The virreality always identifies two things happening at the same time, a v can be a b and a space can be physical but also virtual or digital. An atom can coexist with a byte in the same environment of understanding reality and of course, a man can be a woman and vice versa or a 1 can be a 0 at the same time until someone stops the roulette wheel.

The exhibition NON BINARY poses a questioning through art and some of its main protagonists addressing this materialisation of the decisive moment in which the machine stops and shows us the absolute reality of the pre-established as non-binary.

As if it were an oracle, we want to propose possible results of this future or continuous present identified by this new model of contemporary thought traced by non-linearity and the classical models of understanding society, culture and the human species.

A new model that is not organised in two digits but always raises the possibility of 4, converting our reality into a mathematical implementation always altered or multiplied by two more digits, which opens up an unprecedented complexity, materiality and casuistry.

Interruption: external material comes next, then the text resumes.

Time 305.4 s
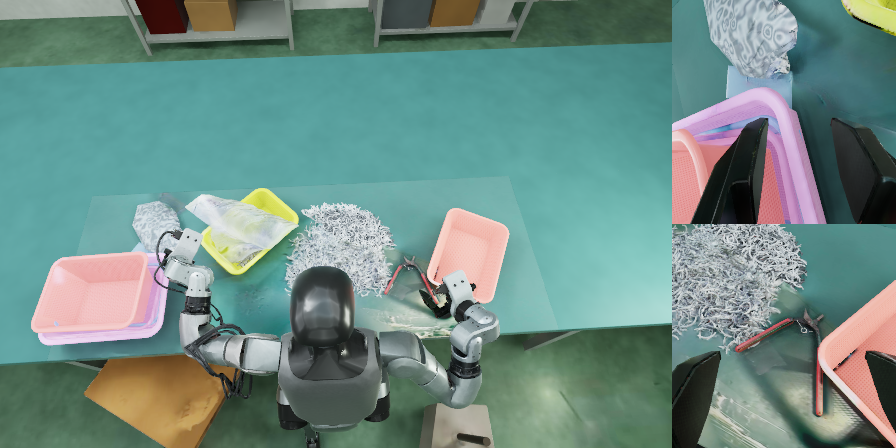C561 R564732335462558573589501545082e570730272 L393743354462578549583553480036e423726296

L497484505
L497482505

Perhaps this positioning leads us to understand one of the great mysteries of our own nature, our own code, which coincidentally is not binary but has 2×2 elements, 4 letters that change everything, our DNA.

This exhibition, which also marks the launch of the Harddiskmuseum’s cryptographic space, includes works that reflect on the new opportunities offered by technology as a model of expression, as well as the conceptual rupture of our current canons identified in the historical past.

This microverse is available for reflection on the new audiovisual, ethical, sexual, moral, religious, biological and scientific culture through the positioning of contemporary artists.